Whatever theory Sir Frank had formed as to the case, it had certainly not included this incident. He had thought it possible that after Weathered had carried off the bottle his wife had found it and taken it in turn from him. He had never conjectured that the feeble-looking woman had been brave and cool enough to checkmate her husband in advance like this.

“For the moment I felt safe,” Mrs. Neobard went on steadily. “But how long could I expect to be from such a husband as mine? He was a doctor, and it was easy for him to obtain other poisons. He would have had to do that in any case, I think, as it turned out. Mrs. Baker quarrelled with him soon after, because he had advised her to kill a favourite cat. She refused to have anything more to do with him, and as her letters were more damaging to him than to her he had no hold on her. I soon found that he had destroyed them.”

This was another new light for the consultant. And it prepared him for what was to come next.

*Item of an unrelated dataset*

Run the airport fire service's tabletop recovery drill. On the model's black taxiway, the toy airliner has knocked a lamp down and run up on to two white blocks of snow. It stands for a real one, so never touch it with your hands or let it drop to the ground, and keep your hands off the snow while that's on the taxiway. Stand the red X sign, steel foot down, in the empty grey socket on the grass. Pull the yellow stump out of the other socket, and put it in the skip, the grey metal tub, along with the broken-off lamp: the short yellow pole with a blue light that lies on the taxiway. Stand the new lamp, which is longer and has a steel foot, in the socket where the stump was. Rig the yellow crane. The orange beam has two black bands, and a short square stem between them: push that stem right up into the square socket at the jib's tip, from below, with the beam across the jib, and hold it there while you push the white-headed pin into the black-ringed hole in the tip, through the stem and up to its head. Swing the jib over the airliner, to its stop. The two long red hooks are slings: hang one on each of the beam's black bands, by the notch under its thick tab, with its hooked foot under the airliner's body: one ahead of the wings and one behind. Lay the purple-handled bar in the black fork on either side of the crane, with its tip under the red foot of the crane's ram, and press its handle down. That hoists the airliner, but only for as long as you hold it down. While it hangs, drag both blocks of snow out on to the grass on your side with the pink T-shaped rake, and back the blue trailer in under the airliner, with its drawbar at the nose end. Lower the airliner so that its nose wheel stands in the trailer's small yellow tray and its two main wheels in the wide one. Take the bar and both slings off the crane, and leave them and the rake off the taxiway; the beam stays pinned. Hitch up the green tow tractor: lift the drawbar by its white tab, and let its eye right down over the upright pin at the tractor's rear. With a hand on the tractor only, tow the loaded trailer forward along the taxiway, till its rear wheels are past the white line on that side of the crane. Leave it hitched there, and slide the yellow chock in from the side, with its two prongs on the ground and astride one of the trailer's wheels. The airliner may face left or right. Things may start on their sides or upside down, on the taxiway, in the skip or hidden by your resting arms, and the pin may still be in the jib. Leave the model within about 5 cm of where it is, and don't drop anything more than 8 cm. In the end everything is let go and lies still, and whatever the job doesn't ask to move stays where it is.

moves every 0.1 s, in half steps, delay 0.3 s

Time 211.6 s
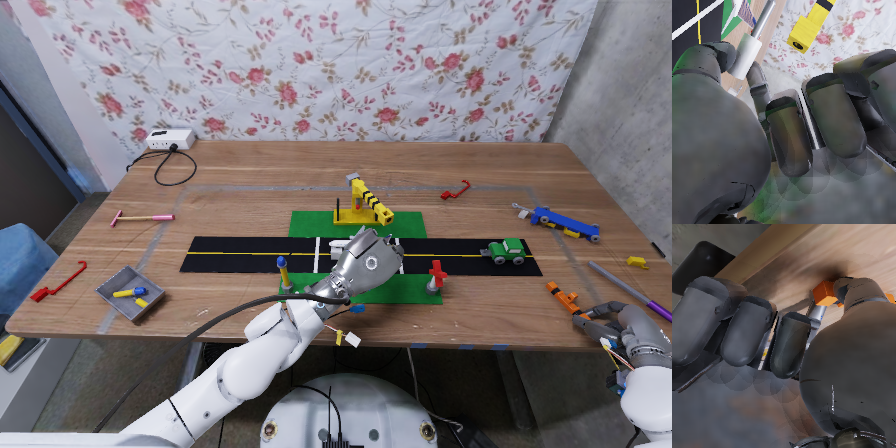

“It seemed to me that my only chance of escape was to leave him. But what reason could I give to the world for doing so? I had nothing to complain of as far as his treatment of me was concerned. He was always perfectly courteous. We were on friendly terms outwardly. I couldn’t prove that he had been unfaithful to me; I wasn’t even sure in my own mind that he had been, yet, although the letters showed me that he was pursuing one of his victims. What could I say? Was I to denounce him publicly as a scoundrel, and produce the letters? I might have ruined dozens of innocent men and women. And I might fail. I might find that the world sided with him instead of me. I knew him well enough to know exactly what he would do. He would say that I had spied on his professional work, that I had pried into the secrets of his patients and that jealousy had made me insane. And he would have found plenty of people to believe him. A wife who betrays her husband is not likely to be forgiven.

“If I left him I doubted if my own daughter would have come with me.”

This was the first allusion the mother had made to her daughter’s unhappy infatuation. And it was the last one. Sarah had begun to cry quietly. Now Mrs. Neobard put out her hand again and took her child’s.

“You won’t expect me to give you all my reasons for deciding that I must act as I did, Sir Frank. Perhaps you will think I really was insane. I don’t know—after reading some of those letters that I found I sometimes feel it difficult to say who is sane and who isn’t. I can only say I thought over everything time after time, as quietly as I could, and I always came to the same conclusion. I think what stuck in my mind most of all was the death of poor Miss Sebright. There was no doubt that he had murdered her, as surely as if he had given her arsenic. I thought he ought to die.”

She said it without an effort, as though it were the most natural conclusion in the world.

“It looked like a providence to me that I had the poison ready. It was his own doing, you see. He had helped me to it through wanting it himself for his own wicked ends. I had taken it in self-defence, and there it was, ready to be used.”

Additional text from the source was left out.